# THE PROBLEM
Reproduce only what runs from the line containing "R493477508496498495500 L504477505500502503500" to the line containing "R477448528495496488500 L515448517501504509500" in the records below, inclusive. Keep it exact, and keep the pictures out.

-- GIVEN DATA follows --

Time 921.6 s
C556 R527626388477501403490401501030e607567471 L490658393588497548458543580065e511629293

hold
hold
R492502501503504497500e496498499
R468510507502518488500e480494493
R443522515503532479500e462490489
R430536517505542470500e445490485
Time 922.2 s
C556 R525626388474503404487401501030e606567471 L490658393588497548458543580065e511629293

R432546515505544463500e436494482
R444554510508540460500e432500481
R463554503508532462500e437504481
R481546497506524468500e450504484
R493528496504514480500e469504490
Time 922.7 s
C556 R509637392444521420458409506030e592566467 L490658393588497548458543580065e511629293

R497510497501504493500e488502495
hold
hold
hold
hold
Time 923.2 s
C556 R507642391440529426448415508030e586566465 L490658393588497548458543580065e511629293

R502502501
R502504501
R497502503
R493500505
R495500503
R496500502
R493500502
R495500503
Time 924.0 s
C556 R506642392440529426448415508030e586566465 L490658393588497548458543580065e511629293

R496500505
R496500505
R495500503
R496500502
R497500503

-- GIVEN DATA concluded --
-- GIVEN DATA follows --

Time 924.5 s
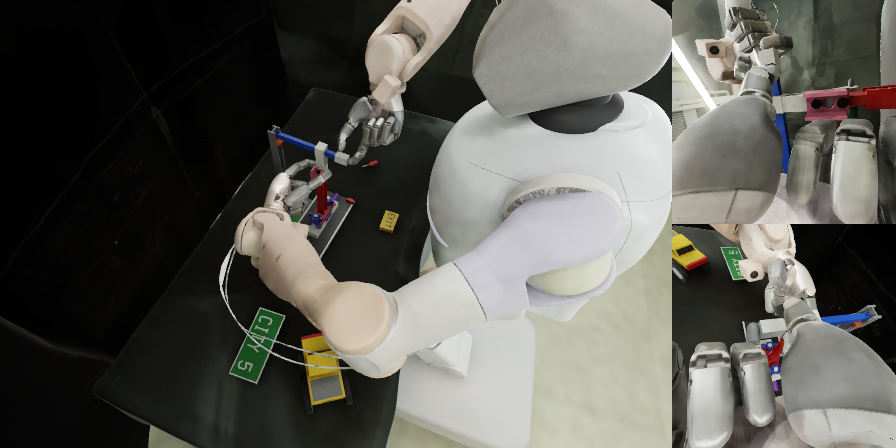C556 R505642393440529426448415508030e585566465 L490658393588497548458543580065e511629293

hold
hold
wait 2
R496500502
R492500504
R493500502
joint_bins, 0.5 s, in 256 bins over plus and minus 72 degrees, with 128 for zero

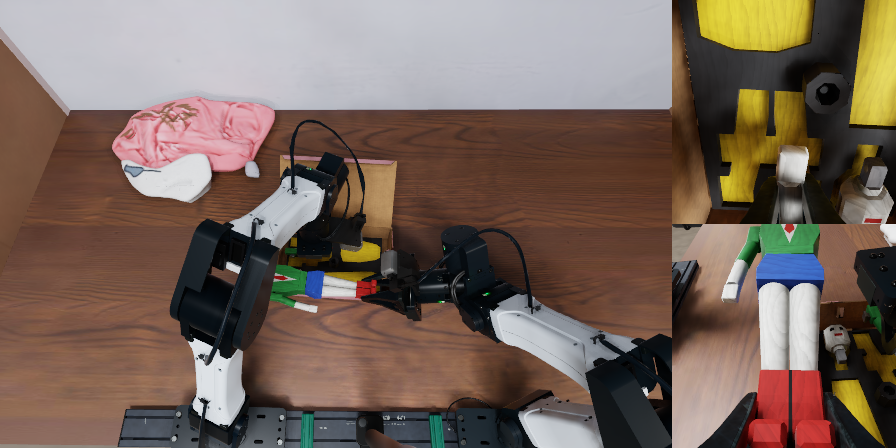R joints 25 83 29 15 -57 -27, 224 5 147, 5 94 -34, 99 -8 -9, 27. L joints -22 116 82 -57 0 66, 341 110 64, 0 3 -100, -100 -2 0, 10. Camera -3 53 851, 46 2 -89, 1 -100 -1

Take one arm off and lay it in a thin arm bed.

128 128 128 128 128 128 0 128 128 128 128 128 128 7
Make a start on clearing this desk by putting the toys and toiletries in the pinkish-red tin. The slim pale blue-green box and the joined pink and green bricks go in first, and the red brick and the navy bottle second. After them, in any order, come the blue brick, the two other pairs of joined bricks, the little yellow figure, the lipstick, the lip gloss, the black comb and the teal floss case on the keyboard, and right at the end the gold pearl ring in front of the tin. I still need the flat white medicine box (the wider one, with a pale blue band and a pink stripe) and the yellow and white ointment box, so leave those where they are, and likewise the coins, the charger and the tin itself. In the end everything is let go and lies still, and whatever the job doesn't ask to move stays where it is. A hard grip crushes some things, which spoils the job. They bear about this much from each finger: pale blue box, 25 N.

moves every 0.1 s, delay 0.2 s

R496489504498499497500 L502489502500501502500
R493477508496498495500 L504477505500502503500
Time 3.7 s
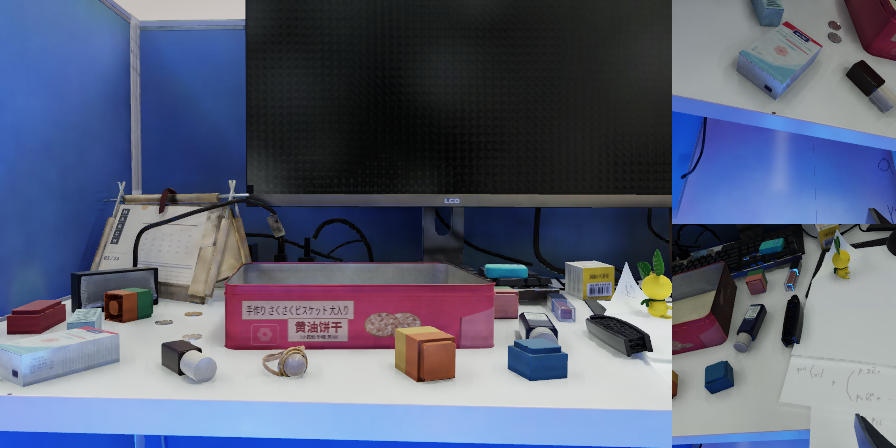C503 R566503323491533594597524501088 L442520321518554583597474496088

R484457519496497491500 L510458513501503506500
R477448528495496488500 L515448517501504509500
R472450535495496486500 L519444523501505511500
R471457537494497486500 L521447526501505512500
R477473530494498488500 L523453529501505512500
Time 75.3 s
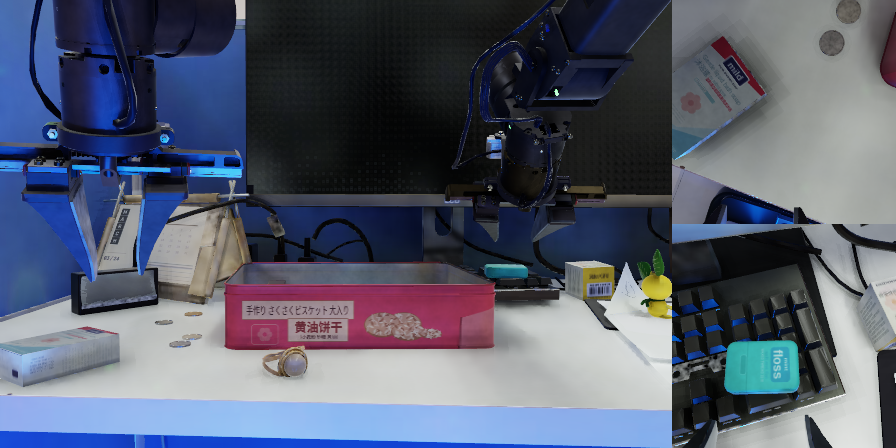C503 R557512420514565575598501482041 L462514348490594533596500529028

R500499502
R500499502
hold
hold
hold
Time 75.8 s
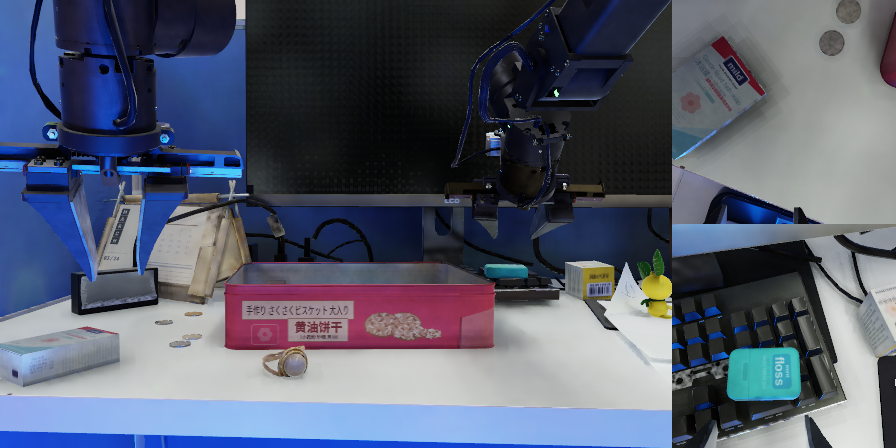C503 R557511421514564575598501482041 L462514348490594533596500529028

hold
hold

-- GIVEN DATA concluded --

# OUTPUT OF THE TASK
R493477508496498495500 L504477505500502503500
Time 3.7 s
C503 R566503323491533594597524501088 L442520321518554583597474496088

R484457519496497491500 L510458513501503506500
R477448528495496488500 L515448517501504509500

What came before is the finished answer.